ネット販売を取り扱う企業にとって要となるのはECサイトの充実。特に専門的な商品である場合、その特長や使用法をいかに正確に魅力的に消費者に伝えるかがポイントとなります。ECサイトに動画広告を組み込むことは、従来店頭販売でしか実現しなかった「対面説明」ならではの良さを手に入れることにつながります。

米国Brandon Gailleの調査によると、ECサイトに動画広告を活用した際に生じるメリットは非常に多く、そもそもサイトの滞在時間自体が2分以上長くなるという結果が出ています。

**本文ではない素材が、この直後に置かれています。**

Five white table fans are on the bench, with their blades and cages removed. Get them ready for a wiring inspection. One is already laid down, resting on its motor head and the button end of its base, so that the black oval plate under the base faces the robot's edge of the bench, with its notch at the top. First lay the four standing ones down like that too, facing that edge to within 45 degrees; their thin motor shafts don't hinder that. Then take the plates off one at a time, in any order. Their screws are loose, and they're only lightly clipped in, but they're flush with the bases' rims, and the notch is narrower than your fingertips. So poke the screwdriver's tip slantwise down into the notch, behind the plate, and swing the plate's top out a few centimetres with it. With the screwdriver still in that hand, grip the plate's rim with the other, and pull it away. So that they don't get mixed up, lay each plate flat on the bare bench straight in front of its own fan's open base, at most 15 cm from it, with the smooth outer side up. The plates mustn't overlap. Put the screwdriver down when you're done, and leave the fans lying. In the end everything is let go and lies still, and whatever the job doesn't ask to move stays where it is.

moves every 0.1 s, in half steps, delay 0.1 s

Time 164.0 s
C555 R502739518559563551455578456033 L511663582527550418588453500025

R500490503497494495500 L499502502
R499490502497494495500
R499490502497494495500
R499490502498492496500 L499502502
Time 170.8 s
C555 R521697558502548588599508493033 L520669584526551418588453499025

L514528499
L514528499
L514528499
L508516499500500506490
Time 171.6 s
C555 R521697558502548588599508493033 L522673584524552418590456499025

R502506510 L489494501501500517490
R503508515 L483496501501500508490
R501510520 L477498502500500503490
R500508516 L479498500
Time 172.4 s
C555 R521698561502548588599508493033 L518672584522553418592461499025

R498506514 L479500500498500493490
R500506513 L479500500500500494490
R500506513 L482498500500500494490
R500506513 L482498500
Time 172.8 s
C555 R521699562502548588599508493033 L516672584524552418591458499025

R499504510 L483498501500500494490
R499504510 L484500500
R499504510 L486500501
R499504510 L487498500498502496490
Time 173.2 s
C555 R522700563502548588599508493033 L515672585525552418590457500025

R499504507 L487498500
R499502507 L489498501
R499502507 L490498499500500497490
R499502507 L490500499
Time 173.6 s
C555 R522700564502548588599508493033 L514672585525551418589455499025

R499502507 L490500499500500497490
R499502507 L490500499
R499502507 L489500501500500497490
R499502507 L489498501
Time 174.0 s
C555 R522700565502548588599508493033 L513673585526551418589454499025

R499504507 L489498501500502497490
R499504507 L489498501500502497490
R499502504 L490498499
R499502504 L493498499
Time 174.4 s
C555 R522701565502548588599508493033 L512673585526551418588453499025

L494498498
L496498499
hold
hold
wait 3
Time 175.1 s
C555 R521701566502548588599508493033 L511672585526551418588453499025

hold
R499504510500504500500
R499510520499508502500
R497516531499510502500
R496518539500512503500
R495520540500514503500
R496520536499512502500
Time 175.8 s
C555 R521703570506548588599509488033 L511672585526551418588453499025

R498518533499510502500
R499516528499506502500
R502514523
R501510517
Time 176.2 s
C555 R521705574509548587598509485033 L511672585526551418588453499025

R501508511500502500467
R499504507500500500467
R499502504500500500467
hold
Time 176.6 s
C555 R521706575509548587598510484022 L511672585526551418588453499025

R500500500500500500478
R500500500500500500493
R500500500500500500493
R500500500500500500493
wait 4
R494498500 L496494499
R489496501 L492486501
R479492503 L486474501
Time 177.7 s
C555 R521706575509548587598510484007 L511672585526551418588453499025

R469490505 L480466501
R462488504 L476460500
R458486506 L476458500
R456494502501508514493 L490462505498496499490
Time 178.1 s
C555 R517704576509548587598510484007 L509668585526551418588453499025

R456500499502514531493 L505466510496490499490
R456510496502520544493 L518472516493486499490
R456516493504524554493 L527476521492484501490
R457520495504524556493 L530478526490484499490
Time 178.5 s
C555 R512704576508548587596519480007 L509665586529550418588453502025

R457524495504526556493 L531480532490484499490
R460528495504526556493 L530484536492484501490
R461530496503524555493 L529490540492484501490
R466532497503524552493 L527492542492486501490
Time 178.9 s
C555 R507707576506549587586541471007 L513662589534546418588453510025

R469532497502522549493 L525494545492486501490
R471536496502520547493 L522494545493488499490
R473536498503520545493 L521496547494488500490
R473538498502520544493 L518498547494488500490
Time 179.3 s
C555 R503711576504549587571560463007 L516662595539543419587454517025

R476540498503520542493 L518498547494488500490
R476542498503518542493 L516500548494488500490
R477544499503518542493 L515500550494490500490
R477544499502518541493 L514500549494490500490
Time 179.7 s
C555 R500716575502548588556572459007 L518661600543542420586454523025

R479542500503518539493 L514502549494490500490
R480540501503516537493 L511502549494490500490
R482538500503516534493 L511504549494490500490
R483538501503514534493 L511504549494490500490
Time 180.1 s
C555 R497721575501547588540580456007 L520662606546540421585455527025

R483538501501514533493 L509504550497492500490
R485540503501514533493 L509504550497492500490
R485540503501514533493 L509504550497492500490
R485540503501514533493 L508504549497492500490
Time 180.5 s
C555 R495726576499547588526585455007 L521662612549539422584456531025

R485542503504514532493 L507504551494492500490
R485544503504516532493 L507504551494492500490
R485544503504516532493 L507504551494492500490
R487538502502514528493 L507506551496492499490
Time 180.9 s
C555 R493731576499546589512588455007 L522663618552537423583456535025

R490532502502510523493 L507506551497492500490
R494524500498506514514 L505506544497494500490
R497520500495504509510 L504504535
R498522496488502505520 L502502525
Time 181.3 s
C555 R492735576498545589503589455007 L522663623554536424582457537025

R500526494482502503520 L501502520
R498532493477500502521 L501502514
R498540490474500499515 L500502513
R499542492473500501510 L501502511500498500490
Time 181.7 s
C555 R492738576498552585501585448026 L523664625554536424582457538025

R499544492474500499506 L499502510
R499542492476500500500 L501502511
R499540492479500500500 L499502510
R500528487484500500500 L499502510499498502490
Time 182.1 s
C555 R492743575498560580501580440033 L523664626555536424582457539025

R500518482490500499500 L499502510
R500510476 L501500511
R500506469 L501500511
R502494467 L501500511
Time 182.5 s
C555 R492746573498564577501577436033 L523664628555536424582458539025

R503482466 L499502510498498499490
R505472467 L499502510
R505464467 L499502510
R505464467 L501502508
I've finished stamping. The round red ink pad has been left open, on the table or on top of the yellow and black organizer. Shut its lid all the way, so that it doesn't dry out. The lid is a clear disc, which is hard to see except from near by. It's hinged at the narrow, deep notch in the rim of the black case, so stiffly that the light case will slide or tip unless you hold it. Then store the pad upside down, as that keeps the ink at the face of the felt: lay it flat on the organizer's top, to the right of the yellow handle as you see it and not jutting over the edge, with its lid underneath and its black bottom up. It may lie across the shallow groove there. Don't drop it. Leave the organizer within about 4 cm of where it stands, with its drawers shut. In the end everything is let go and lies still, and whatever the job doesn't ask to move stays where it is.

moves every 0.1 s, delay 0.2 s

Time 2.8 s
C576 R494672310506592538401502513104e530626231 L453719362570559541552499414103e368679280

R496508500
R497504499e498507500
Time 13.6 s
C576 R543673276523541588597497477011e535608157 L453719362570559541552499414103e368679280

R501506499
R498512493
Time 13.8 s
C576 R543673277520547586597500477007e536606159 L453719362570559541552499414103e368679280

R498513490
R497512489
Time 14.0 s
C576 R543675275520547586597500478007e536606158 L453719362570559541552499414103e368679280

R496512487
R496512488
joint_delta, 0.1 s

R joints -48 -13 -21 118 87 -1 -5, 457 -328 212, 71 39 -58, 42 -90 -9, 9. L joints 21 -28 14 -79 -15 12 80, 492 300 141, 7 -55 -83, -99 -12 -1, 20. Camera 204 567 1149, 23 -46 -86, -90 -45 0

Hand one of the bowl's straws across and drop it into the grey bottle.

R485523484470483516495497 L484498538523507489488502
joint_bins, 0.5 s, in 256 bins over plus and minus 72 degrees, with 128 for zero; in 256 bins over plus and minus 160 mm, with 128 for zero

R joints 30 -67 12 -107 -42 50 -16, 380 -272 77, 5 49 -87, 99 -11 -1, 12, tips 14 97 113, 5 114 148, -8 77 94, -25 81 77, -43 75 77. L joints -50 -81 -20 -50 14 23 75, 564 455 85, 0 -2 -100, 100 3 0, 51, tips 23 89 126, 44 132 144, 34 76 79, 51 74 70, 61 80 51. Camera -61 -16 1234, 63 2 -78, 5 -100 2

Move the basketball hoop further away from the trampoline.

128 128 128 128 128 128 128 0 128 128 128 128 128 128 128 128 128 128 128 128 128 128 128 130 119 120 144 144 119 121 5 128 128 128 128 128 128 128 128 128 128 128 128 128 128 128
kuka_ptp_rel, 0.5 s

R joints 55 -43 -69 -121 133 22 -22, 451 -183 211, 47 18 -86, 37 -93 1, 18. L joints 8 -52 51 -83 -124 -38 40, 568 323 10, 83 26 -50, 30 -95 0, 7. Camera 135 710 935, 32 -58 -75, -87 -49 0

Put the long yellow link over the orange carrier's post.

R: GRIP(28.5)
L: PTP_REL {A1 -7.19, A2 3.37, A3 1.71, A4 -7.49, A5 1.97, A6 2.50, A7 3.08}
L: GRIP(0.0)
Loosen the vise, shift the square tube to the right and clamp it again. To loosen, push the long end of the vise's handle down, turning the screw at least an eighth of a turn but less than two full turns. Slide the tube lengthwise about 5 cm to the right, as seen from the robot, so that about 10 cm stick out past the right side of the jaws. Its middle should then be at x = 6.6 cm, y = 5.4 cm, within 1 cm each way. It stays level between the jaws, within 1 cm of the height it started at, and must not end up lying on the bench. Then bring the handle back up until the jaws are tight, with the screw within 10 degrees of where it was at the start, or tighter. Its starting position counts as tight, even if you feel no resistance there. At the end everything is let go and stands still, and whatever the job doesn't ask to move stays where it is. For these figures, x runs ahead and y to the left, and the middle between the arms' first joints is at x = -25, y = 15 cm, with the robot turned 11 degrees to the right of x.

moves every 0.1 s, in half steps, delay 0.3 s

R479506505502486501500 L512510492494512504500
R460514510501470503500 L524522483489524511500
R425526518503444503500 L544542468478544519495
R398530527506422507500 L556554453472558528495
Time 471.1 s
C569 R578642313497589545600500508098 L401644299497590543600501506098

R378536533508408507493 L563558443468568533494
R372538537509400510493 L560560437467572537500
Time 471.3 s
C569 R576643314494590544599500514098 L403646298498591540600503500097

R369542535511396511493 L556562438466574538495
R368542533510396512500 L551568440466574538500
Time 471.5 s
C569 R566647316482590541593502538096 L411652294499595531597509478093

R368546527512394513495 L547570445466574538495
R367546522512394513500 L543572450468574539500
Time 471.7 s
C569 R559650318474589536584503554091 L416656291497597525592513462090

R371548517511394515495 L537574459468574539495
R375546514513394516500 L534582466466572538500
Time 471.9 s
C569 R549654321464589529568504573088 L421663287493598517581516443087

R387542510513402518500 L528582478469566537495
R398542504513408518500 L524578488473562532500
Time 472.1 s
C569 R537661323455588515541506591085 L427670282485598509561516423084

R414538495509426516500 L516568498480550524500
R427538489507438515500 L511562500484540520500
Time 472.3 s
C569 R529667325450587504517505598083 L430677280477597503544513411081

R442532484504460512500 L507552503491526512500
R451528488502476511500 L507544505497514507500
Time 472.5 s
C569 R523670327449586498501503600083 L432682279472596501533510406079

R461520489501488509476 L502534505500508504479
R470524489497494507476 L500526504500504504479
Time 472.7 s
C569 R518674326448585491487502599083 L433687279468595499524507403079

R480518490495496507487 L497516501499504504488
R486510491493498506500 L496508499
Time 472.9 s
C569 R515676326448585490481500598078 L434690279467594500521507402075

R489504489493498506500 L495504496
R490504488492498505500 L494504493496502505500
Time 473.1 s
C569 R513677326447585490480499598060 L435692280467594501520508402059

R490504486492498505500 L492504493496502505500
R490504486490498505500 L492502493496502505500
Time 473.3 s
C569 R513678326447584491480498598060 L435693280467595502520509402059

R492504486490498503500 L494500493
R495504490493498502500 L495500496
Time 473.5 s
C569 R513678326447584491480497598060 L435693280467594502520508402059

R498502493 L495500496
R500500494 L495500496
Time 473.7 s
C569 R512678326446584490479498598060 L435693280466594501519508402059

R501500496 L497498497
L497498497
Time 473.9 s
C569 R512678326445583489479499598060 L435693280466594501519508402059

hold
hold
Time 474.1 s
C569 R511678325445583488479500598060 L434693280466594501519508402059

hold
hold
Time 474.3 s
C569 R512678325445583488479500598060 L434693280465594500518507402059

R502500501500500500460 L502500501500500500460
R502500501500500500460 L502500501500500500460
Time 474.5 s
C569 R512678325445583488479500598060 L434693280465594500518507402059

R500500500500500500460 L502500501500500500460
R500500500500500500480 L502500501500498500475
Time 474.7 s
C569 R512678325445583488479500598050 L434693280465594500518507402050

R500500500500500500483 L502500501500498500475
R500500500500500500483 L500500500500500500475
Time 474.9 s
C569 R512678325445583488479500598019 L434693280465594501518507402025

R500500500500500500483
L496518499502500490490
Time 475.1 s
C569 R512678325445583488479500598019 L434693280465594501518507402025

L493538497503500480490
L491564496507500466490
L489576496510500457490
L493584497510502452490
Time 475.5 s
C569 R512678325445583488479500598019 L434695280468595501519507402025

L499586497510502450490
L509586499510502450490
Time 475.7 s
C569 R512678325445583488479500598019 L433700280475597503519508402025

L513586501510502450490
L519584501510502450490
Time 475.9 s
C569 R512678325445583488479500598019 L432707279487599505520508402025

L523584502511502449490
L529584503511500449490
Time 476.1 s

続いて動画広告なしのサイトに比べ購入率が64%アップ、コンバージョン率も30%アップしたとのデータも。また意外かもしれませんが、約6割の高齢者は、テキスト情報を読むより動画広告を見る方が良いと答えています。

日本でECサイトの動画制作により成功している企業のひとつに、「カメラのキタムラ」の株式会社キタムラが挙げられます。専門店ならではの商品情報の多さを活かし、商品ごとに動画を埋め込み、カメラの特徴であるシャッター音、液晶の見え方、グリップの質感などを店員が伝えるスタイルをとっています。

これによりECサイト内だけでなく消費者がSNS上でシェアすることも増えたといいます。ある商品の再生回数が急激に増加したときには、その結果を他の商品に反映できるのもこの動画広告のメリットです。またキタムラ社のように実店舗も構える場合には、動画広告がそのまま社員教育の教材ともなりえるでしょう。

商品のストーリーや想いをダイレクトに伝えることができるのも、動画広告・映像広告の良さの一つです。従来の企業イメージを払拭した商品や意外性を打ち出した商品をリリースする場合にも、ECサイト上で動画広告を活用することは非常に効果的と言えます。